Our study is not without limitations. In the future, our results would require validation in larger clinical studies. Urinary Gc-globulin levels were only measured by the new fluorescent ELISA and no data comparison was performed (e.g., Bland–Altman analysis when comparing of our method with commercially available ELISAs). Since the turnaround time of ELISA does not enable it to be implemented in routine laboratory tests in sepsis, our future aim is to develop and validate a rapid, automated particle-enhanced immune turbidimetric method for u-Gc measurement.

4. Materials and Methods

4.1. Development of a Competitive u-Gc Elisa Assay with Fluorescence Detection

High binding 96-well transparent Elisa plates (Sarstedt, Nümbrecht, Germany) were coated with serum Gc-globulin calibrator (Human Serum Protein Calibrator, ref.: X0-01908-2, DAKO-Agilent, Santa Clara, CA, USA) and diluted with phosphate-buffered saline (PBS, pH 7.2). Into each well, 100 µL of human Gc-globulin calibrator at a final concentration of 31.25 ng/mL regarding Gc in PBS was added. Coating was performed for 1 h at 37 °C in the dark without shaking. After coating, the plates were washed 3 times with 300 µL of T-TBS (Tris buffered saline containing 0.05% Tween 20, pH 7.5). The emptied wells were blocked with 300 µL of SuperBlock T20 (ThermoFisher, Scientific, Waltham, MA, USA), for 3 × 1 min.
For the assay, various dilutions from the calibrators, controls (Human Serum Protein Cal X0-90801-2 and Human Serum Low Prot Control X0-93901-2, DAKO-Agilent, Santa Clara, CA, USA) and samples were prepared, based on previous recommendations [36,49]. The calibrators were diluted in the range of 0–125 ng/mL, while the Human Serum Protein Low Control was in the range of 6.25–125 ng/mL, both in 0.05% Tween 20-TBS (T-TBS).

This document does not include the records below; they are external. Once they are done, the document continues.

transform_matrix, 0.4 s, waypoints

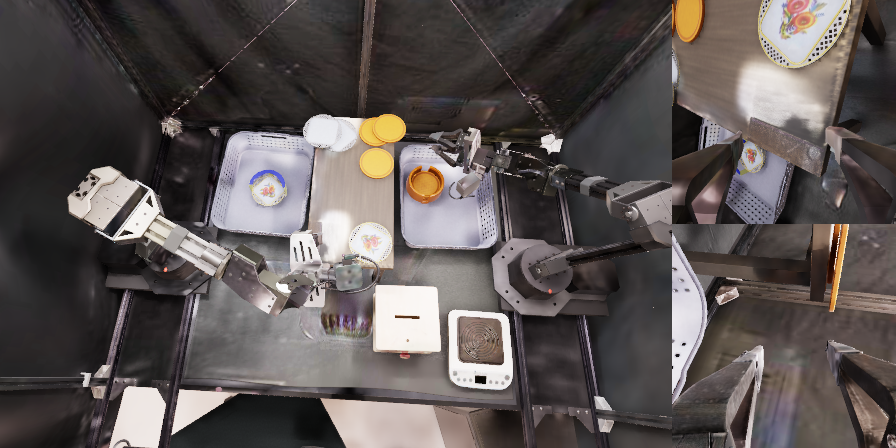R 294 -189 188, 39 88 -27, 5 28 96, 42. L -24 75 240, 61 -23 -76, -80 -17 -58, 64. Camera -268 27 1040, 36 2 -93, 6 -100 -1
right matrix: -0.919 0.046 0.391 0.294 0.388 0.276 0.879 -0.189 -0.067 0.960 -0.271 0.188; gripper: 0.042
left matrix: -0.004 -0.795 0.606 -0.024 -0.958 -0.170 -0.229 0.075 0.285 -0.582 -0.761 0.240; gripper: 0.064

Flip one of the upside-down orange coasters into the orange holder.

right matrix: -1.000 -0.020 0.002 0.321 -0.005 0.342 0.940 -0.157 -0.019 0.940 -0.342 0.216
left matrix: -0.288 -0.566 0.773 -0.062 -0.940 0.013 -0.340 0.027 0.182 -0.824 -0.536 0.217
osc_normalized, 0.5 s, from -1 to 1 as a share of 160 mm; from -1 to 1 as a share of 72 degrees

Urine samples were routinely diluted 10-fold with tri-distilled water, but when the obtained u-Gc values exceeded the measuring range, a further 20–40-fold dilutions were used and then retested.
The primary antibody (Polyclonal Rabbit Anti-Human Gc-globulin, code no.: A0021, DAKO-Agilent, Santa Clara, CA, USA) was diluted 10,000-fold with T-TBS. For the competitive assay, the antigens (calibrators, control and samples) were mixed in separate tubes with the antibody in a ratio of 1 to 1. Incubation in the dark was performed for 1 h at 37 °C.
After the incubation period, the blocked wells were emptied and filled with 100 µL volumes of the premixed antigen–antibody complexes. A further incubation of the plates was performed for 1 h at 37 °C in the dark, followed by 3 washes with T-TBS. The secondary antibody (horseradish peroxidase (HRP) labeled Polyclonal Goat Anti-Rabbit IgG, code no.: P0448, DAKO-Agilent, Santa Clara, CA, USA) was diluted 10,000-fold in 1 mg/mL bovine serum albumin (BSA) and dissolved in T-TBS buffer. Into each well, 100 µL of the diluted secondary antibody was added with a further incubation in the dark for 1 h at 37 °C. Then, the plates were washed twice with T-TBS and the final wash was performed with TBS only (300 µL/well).
The immune reaction was developed by the following fluorogenic reagent (AMP): 50 mM K-phosphate buffer of pH 7.4, containing 100 µM H2O2 dissolved in 0.1% citric acid and 16 µM Ampliflu Red (Merck, Darmstadt, Germany), freshly prepared and kept on ice until usage. In total, 150 µL of AMP was pipetted into each emptied well and, after 5 s of shaking the plates, were then incubated at room temperature in the dark for 60 min. Fluorescence signal was measured by a Perkin Elmer Enspire multimode plate reader (Per-Form Hungaria Ltd., Budapest, Hungary) at 540/580 nm excitation/emission wavelengths. The data in cps vs. calibrator concentrations were evaluated using a non-linear logistic fitting by Origin 2016 program (OriginLab Corporation, Northampton, MA, USA). The u-Gc concentrations of the controls and samples were obtained using the calibration curve’s equation.
A simplified flow chart of our proposed method is shown in Figure 5.

Validation of the Method

The validation of our assay was performed by the CLSI guidelines [55,56,57]. For each plate, calibrators were prepared in triplicates. Limit of blank (LoB) was calculated from 4 independent measurements (80 replicates) of blank samples. Limit of detection (LoD) was obtained by using the data of 4 independent measurements of Human Serum Protein Low Controls diluted to a concentration of 2–4 ng/mL (n = 80). For the limit of quantification (LoQ), we used 6 dilutions of a Human Serum Protein Low Control sample from 6.25 to 90 ng/mL concentrations and 7 independent measurements (n = 42 at each point). The LoQ was set at the concentration where the CV reached 15%, taking all u-Gc data into the calculation. Recovery was also calculated from the LoQ data in the whole concentration range studied. The linearity of the method was estimated using linear regression analysis of the Human Serum Protein Low Control dilutions. Intra-assay and inter-assay imprecision were also determined at two concentration levels from 25 replicates (intra-assay) and 80 replicates measured on 10 consecutive days (inter-assay). A cumulative calibration curve was also obtained from 12 independent calibrations (n = 96 replicates at each point).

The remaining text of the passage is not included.